Marcia a Torino
per dire Sì Tav

Con i vaffa non si creano posti di lavoro. Questo il messaggio della manifestazione Sì Tav di Torino. Circa trentamila persone, secondo i dati degli organizzatori, si sono raccolti in Piazza Castello del capoluogo piemontese per chiudere con la stagione dei No. Non hanno colore partitico, non hanno organizzazione, non hanno un leader. Li ha uniti il social network, sette dame della Torino industriosa hanno messo in rete il loro disagio e trovato una valanga di consensi. Un miracolo che può accadere solo quando il malcontento è così diffuso che basta un semplice grido per far dire a tutti : anch’io, anch’io.

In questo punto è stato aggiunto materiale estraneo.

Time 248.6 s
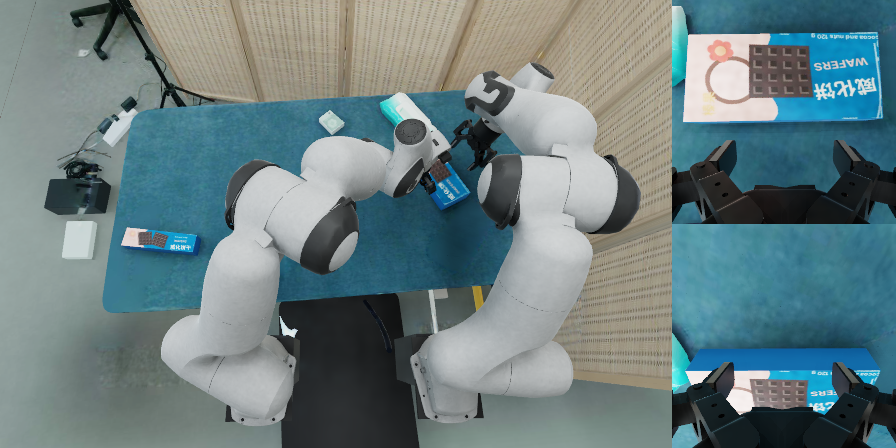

Torino è la capitale dell’Italia industriale, quella della marcia dei 40 mila contro il sindacalismo improduttivo, egualitario e livellante. Allora vinsero i ceti produttivi e tutti coloro che credevano nel ruolo industriale del Paese. Nei cuori di molti torinesi è un ricordo che conta. Dopo la caduta della Fiat molti non si sono rassegnati al declino. Speravano che il nuovo sindaco pentastellato si rendesse vindice dell’ orgoglio ferito. Un segno di ripresa, una visione per il futuro. Ma la risposta è sempre stato un No. No all’olimpiade invernale, no alla Tav. Tutti ricordano ancora i vantaggi portati alla Torino dei primi anni duemila dalle olimpiadi invernali del 2006. Infrastrutture autostradali, metropolitana, notorietà mediatica, turismo, innovazione culturale insomma un rilancio che riqualificò la città del dopo Fiat.

Adesso Torino e l’ Italia produttiva aspettano un segnale per ripartire, per adeguarsi alle sfide dei nuovi processi industriali e delle nuove tecnologie. Insomma per far ripartire la crescita non dall’assistenzialismo ma dal lavoro. Si possono comprendere i dubbi 5 Stelle sulle grandi opere: fonte di corruzione. La cronaca quotidiana italiana dà loro ragione ma non giustifica l’immobilismo. Se si è al governo occorre proporre, avere progetti alternativi. La concussione e la corruzione la fanno da padroni? Bene, si trova un sistema che la riduca sensibilmente. Si coinvolgono i cittadini nel controllo sociale e nella proposta. Lo fanno in Francia e in parte anche in Germania. Unico vincolo: tutte le critiche sono bene accette se seguite da un progetto fattibile. Quando condivise, le grandi opere possono avere un basso impatto ambientale. E poi la ferrovia toglie traffico dalle strade e riduce intasamenti e inquinamento. È un sano pragmatismo che produce sviluppo, dà lavoro e prospettive nel tempo. Nel caso di Torino l’uscita da un isolamento storico. Finalmente essere posti a ovest non è più un limite ma un’opportunità. Lione è a portata di mano ed aiuta a non essere più Milano dipendenti.

Le ansie dei torinesi non sono state capite. Così come non lo sono quelle degli italiani. Molti cercano un posto di lavoro e non lo trovano. I sussidi non sono la soluzione. È l’ economia che crea posti di lavoro. Le grandi opere sono il volano della crescita. I 5 Stelle si attardano in posizioni ideologiche. Esprimono un disagio da società post industriale dove le macchine unite ai computer rendono superfluo il lavoro umano. Già pensano ad un reddito di cittadinanza alimentato dal plusvalore creato dai robot. Tutte cose di senso ma in una società ad alta innovazione tecnologica e produttività.

L’Italia nelle classifiche Wef (World Economic Forum) è al 44° posto. Davanti ha tutti i Paesi concorrenti e addirittura la Russia. Ma ha un grande sud, dove i disoccupati abbondano. Non ci sono robot ma in compenso tanti voti. Così siamo arrivati al dunque o ci si batte per la reindustrializzazione del Paese o si scivola verso il Mediterraneo nel sogno di una decrescita finanziata a debito.